Dr. Topple takes Tom out on dates. At first, people gaze with perplexity and loathing upon this coupling of woman and beast, but this all changes once the ladies see how attentive, charming, and skilled Tom is as a dancer, a chef, and a lover. Dr. Topple’s girlfriends ask her how much for a pandaman of their own. The word-of-mouth is killer. Soon enough, Dr. Topple’s a millionaire off the first batch of pre-orders. She cuts ties with Stoat Skittering, and uses her riches to construct her own pandaman facility. Women all over the US abandon their human hubbies for that pandaman action. Dr. Topple institutes a sliding scale for payments so these furry lovers aren’t just for the super rich. American women leave their old lives to form a feminist breakaway republic, ditching shitty jobs and shitty men to live like Amazons in those old Wonder Woman comics. Without secretaries, nurses, teachers, research assistants, librarians, and housewives the Reaganite economy implodes, property values plummet, and the men fall ever deeper into macho paranoia and incompetence. Dr. Topple uses her economic superiority to buy Northern California, Utah, Colorado, and the failing aerospace industries. The menfolk try to use domestic violence to control the women but the pandamen just beat their asses. So, the menfolk create their very own pandawomen-but these pandawomen reject domination and instead opt to become a dangerous biker gang. The useless men resort to McCarthyite Red Scare rhetoric and militarism but only succeed in tripping over each other’s dicks as they fight over defense budget appropriations for overly complicated weapons systems of dubious functionality. Dr. Topple and her Neo-Amazons prepare for an apocalyptic showdown with the men . . . but the men end up killing each other as cooperation is sabotaged by macho territoriality.
A lot happens in Biotech Comix. It’s a sarcastic, gleeful boot up the ass of Ronald Reagan’s conservative, militaristic America. It takes the perviness one finds in, say, Robert Crumb and reconfigures it from a feminist perspective. A comics historian might fruitfully place it in some kind of relation to other adventurous anthropomorphic comics of the 1980s: Omaha the Cat Dancer, Albedo Anthropomorphics, and Usagi Yojimbo. The art is derpy looking, but the satire is delivered head-on.
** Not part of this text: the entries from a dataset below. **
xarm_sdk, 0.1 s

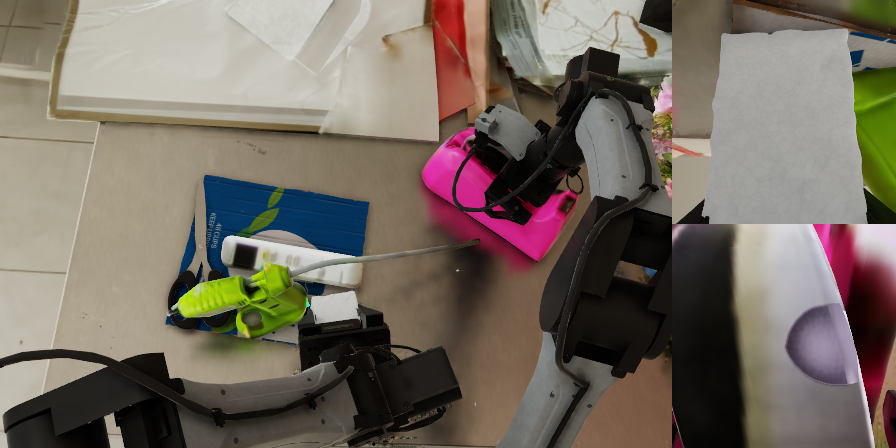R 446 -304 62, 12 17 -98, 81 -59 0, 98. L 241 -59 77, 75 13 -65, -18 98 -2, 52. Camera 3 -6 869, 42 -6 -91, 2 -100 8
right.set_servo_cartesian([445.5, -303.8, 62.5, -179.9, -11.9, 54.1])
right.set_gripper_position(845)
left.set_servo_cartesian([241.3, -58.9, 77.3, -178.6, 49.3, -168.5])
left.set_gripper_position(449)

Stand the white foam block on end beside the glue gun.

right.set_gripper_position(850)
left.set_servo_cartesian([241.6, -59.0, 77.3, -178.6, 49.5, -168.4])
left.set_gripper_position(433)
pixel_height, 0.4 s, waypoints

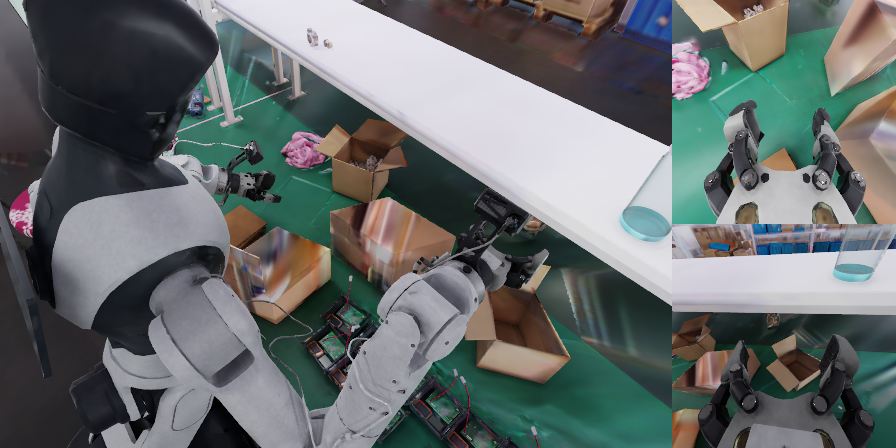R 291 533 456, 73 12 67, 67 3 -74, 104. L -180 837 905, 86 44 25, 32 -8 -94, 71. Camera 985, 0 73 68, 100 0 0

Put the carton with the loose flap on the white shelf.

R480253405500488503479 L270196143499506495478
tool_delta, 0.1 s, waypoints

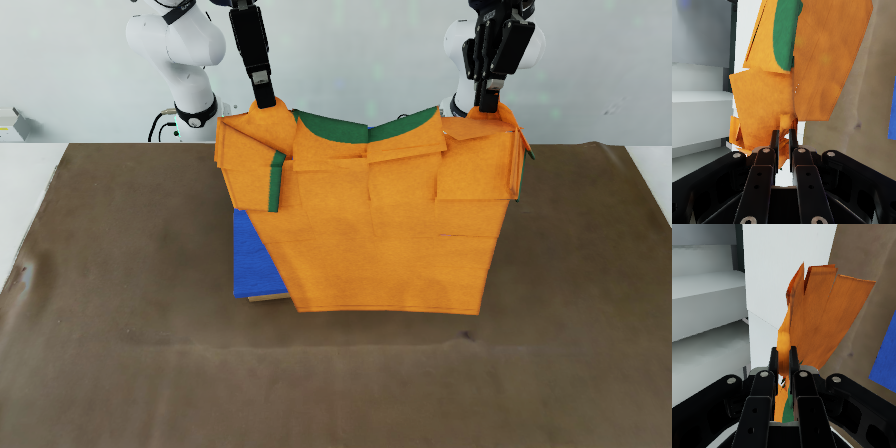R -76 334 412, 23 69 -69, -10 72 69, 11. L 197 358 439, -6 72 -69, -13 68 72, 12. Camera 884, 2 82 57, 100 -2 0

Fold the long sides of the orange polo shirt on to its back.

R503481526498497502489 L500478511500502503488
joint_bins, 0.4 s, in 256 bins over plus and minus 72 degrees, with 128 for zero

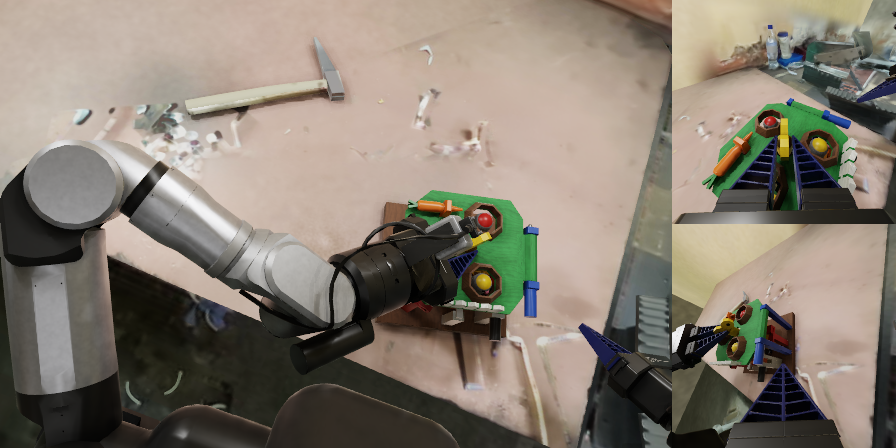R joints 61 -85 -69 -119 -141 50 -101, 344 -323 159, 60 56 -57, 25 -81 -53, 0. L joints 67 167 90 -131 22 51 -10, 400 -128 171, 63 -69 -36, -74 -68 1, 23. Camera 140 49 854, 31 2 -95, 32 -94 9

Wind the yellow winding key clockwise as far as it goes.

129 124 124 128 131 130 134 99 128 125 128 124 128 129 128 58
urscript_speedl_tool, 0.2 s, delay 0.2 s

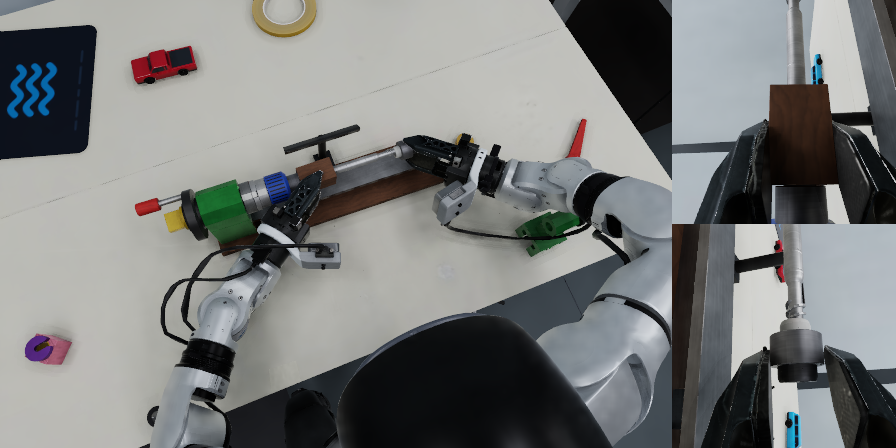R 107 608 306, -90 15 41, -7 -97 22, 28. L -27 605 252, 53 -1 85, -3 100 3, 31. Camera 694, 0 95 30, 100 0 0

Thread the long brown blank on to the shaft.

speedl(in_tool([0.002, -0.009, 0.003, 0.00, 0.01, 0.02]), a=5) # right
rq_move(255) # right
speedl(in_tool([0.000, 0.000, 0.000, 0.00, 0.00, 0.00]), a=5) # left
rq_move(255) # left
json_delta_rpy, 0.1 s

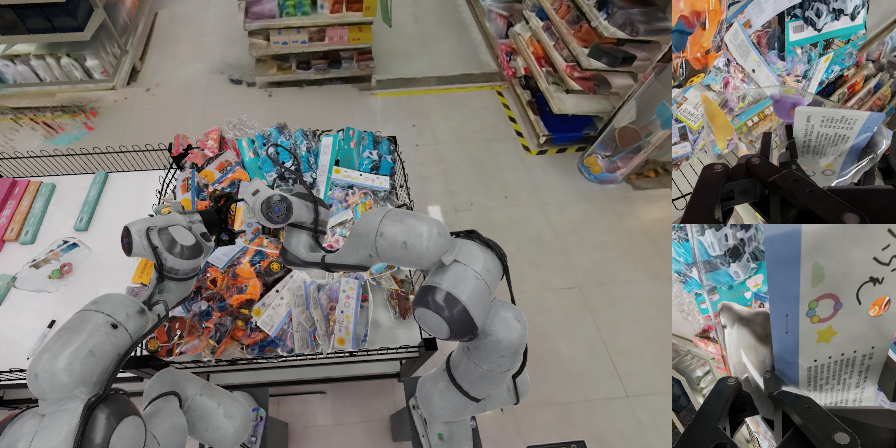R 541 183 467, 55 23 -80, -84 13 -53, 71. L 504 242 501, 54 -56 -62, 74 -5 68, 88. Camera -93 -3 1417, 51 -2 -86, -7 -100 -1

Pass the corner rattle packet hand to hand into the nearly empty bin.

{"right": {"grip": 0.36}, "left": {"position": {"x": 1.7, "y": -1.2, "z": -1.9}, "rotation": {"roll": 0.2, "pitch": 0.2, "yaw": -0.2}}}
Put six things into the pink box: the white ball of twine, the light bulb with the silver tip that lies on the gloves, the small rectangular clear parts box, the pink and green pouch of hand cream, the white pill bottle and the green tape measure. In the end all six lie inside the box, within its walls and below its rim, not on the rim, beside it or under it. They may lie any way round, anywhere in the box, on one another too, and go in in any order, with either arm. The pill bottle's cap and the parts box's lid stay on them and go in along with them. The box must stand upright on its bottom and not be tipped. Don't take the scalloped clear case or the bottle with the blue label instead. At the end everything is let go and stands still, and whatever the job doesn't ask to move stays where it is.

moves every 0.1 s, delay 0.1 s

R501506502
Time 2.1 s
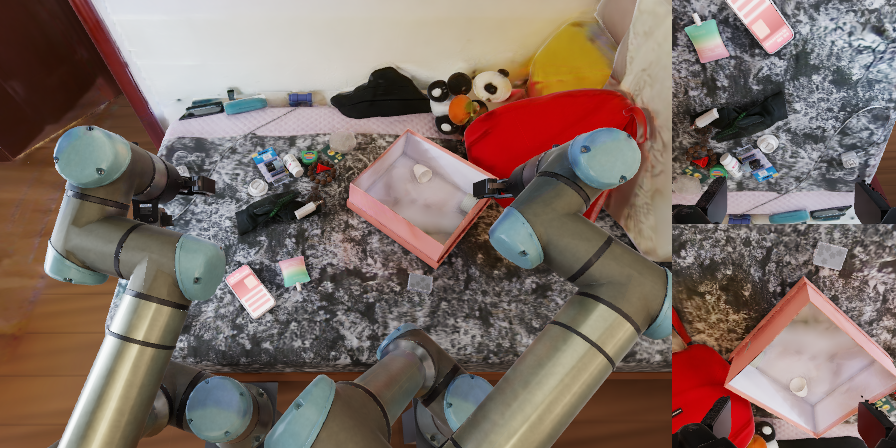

If the visuals had been more accomplished Biotech Comix might have caught on, but who can say.
Overall, Biotech Comix offers a perverse satirical counterattack against Ronald Reagan and the Moral Majority’s mission to devalue and emiserate womankind. The visuals aren’t quite up to the ideas, but it gets the point across. The back cover promises another issue, but that might’ve been just a mockery of the endless serializations of Marvel and DC superhero soap operas. There’s just the one issue of Biotech Comix for better or worse.
And you can read it on the Internet Archive if you want. I did. It was great. It did not waste my time. Which is always nice.